The Bibliotheca Teubneriana, or Bibliotheca Scriptorum Graecorum et Romanorum Teubneriana, also known as Teubner editions of Greek and Latin texts, comprises one of the most thorough modern collections published of ancient (and some medieval) Greco-Roman literature. The series consists of critical editions by leading scholars. They now always come with a full critical apparatus on each page, although during the nineteenth century there were editiones minores, published either without critical apparatuses or with abbreviated textual appendices, and editiones maiores, published with a full apparatus.

Teubneriana is an abbreviation used to denote mainly a single volume of the series (fully: editio Teubneriana), rarely the whole collection; correspondingly, Oxoniensis is used with reference to the Scriptorum Classicorum Bibliotheca Oxoniensis, mentioned above as Oxford Classical Texts.

The only comparable publishing ventures producing authoritative scholarly reference editions of numerous ancient authors, are the Oxford Classical Texts and the Collection Budé (whose volumes also include facing-page French translations with notes). The Loeb Classical Library, with facing-page English translations and notes, aims at a more general audience.

== History of the series ==

In 1811, Benedictus Gotthelf Teubner (1784–1856) refounded in his own name a printing operation he had directed since 1806, the Weinedelsche Buchdruckerei, giving rise to the Leipzig publishing house of B.G. Teubner (its imprint, in Latin, in aedibus B.G. Teubneri).
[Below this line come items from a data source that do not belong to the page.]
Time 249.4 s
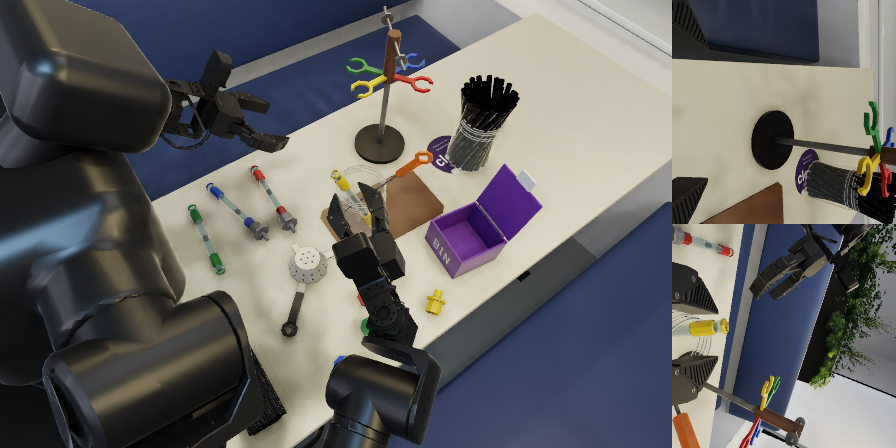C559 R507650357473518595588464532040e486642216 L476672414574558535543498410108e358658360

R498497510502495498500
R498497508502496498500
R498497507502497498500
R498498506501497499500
The volumes of the Bibliotheca Teubneriana began to appear in 1849. Although today Teubner editions are relatively expensive, they were originally introduced to fill the need, then unmet, for low-priced but high-quality editions.

Prior to the introduction of the Teubner series, accurate editions of antique authors could only be purchased by libraries and rich private scholars because of their expense. Students and other individuals of modest means had to rely on editions which were affordable but also filled with errors. To satisfy the need for accurate and affordable editions Teubner introduced the Bibliotheca Teubneriana.
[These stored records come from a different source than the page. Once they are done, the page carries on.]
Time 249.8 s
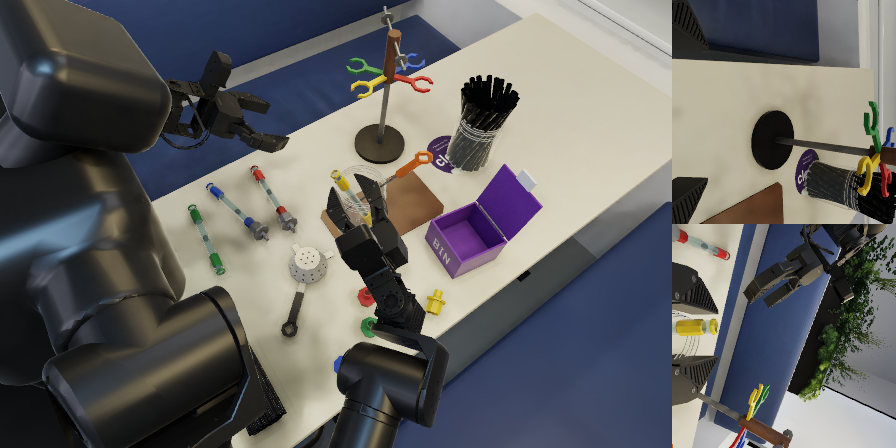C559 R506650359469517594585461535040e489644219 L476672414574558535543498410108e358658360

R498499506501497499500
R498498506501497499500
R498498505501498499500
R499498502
In the 19th century, Teubner offered both affordable editiones maiores (with a full critical apparatus) for scholars, and low-priced editiones minores (without critical apparatuses or with abbreviated textual appendices) for students. Eventually, editiones minores were dropped from the series and Teubner began to offer only scholarly reference editions of ancient authors.

During the period between the end of World War II and German reunification, the publishing house of B.G. Teubner split into two firms, Teubner KG (with Teubner Buch GmbH and Teubner Redaktions GmbH), later BSB B. G. Teubner Verlagsgesellschaft, in Leipzig in East Germany, and Verlag B. G. Teubner / BG Teubner GmbH in Stuttgart in West Germany. Both offered volumes in the Bibliotheca Teubneriana.
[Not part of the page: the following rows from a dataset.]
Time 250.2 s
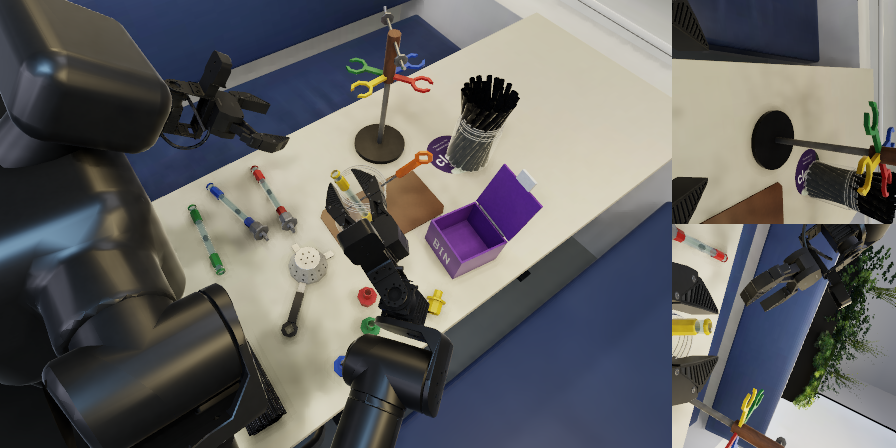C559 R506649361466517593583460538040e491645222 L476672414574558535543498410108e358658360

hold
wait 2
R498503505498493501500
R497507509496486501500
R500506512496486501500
After the fall of the Berlin Wall and the reunification of Germany, B.G. Teubner was also reunited (B. G. Teubner Verlagsgesellschaft mbH) and subsequently consolidated its headquarters at Wiesbaden.

In late 1999, B.G. Teubner Verlag announced their intention to concentrate on scientific and technical publishing. All their Classical Studies titles, including the Biblotheca Teubneriana, were sold to K.G. Saur, a publisher based in Munich. Although new volumes began to appear with the imprint in aedibus K.G. Saur, the name of the series remained unchanged.

In 2006, the publishing firm of Walter de Gruyter acquired K.G. Saur and their entire publishing range, including the Bibliotheca Teubneriana. Since January 2007, the Bibliotheca Teubneriana is being exclusively published by Walter de Gruyter GmbH & Co. KG. As of 1 May 2007, the new North American distributor of titles from the Bibliotheca Teubneriana is Walter de Gruyter, Inc.

== Greek type in Teubner editions ==

While the typography of the Greek Teubners has been subject to innovations over the years, an overview of the whole series shows a great deal of consistency. The old-fashioned, cursive font used (with small variations) in most of the existing volumes is instantly recognized by classicists and strongly associated with Teubner.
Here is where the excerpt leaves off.